Desayuno en Tiffany’s
En Donde van a morir los elefantes de José Donoso, Gustavo Zuleta, un profesor universitario chileno que enseña en Estados Unicos, tiene una novia norteamericana cuya formación cultural —para ponerlo de una manera delicada— está basada en los medios visuales más que en los escritos. En una escena Zuleta le pregunta a Ruby, que así se llama la novia, si ha leído la Crítica de la razón pura. Ella, sin vacilar un instante, responde con total desparpajo: «No, pero he visto la película». El diálogo es por supuesto doblemente irónico. Sin embargo, me recordó que desde que Meliés adaptara De la tierra a la Luna de Julio Verne al cine, hay muchas novelas que nos han llegado primero por la pantalla grande. Para mí, éste es el caso de Breakfast at Tiffany’s de Truman Capote.
En la secundaria, gracias a mi privilegiado acceso a las bóvedas secretas de mi colegio, descubrí una traducción española. Leí algunas páginas, pero quizá porque entonces yo soñaba con París, y Nueva York era sólo una ciudad lejana donde vivía un tío aventurero, la novela no me atrapó. Unos años después, uno de los cine clubs limeños pasó la película con Audrey Hepburn y George Peppard. Hepburn (que me pareció hermosa, aunque lejos de la fascinación que entonces producía en mí la Ingrid Bergman de Casablanca) crea un hermoso personaje que justificadamente se ha convertido en uno de los íconos del cine del siglo 20. Desde entonces, no me ha resultado difícil reconocer las constantes alusiones a Breakfast at Tiffany’s que aparecen en obras de teatro, canciones, películas y novelas. ¿Cómo no sentir nostalgia por una Nueva York de los años 60 cuando alguien toca «Moon River»?
Cuando me mudé a Los Ángeles, uno de los alicientes para aprender inglés era justamente leer algunos de los libros que me habían fascinado en castellano, desde Tom Saywer hasta The Sound and the Fury. Cuando ya podía leer inglés, quizá por el año 93, descubrí Breakfast at Tiffany’s en una de las Barnes & Noble que entonces frecuentaba con la misma asidua insistencia con la que un alcohólico frecuenta un bar. La novela difiere de la película. En ésta, Paul Varjak es un aspirante a escritor cuya amante rica mantiene en un pequeño departamento de Nueva York. Este cambio crea una cierta simetría con Holly Golightly, cuya principal fuente de ingresos son sus visitas a Sing Sing y el dinero «para el taxi» que pide a quienes salen con ella. Este último cambio incomodó a Truman Capote, que argumentaba, aunque su novela no lo deja claro, que Holly Golightly era poco menos que una prostituta de lujo.
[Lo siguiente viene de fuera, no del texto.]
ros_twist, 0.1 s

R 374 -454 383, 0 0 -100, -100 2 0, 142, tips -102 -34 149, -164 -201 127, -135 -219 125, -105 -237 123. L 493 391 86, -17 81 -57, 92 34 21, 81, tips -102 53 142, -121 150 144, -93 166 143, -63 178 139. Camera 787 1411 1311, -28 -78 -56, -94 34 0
Hace un par de semanas, explorando la posibilidad de dictar un curso sobre la influencia muta entre cine y novela, volví a ver la película y a leer la novela. Es indudable que la película es una de las mejores actuaciones tanto de Hepburn como de Peppard, y que logra capturar un cierto pathos sobre la distancia que hay entre los sueños y la realidad. Sin embargo, la película resulta afeada por la mala elección de Mickey Rooney como un estereotipado japonés, y, mucho más grave todavía, por el «final feliz» en el que Paul y Holly se besan bajo la lluvia.
La novela, en menos de cien páginas, no sólo captura un Nueva York de los años 60, sino que también crea personajes más complicados, más humanos que los que aparecen en la película. El esposo de Holly, por ejemplo, le cuenta su historia a Paul en un acento sureño que sirve para construirlo como personaje, pero que también muestra una forma de ver el mundo en la que una adolescente de 15 años puede casarse con un hombre que tiene hijos de la misma edad. Pero quizá la diferencia más importante, y que hace del libro literatura, es aquel final en el que Holly abandona su gato antes de irse lejos, huyendo de la policía, para vivir un futuro incierto que quizá la lleva inclusive al África. Paul queda atrás, desorientado, todavía inseguro, sin sabe qué hacer con la extraña nostalgia que crea lo que pudo haber sido.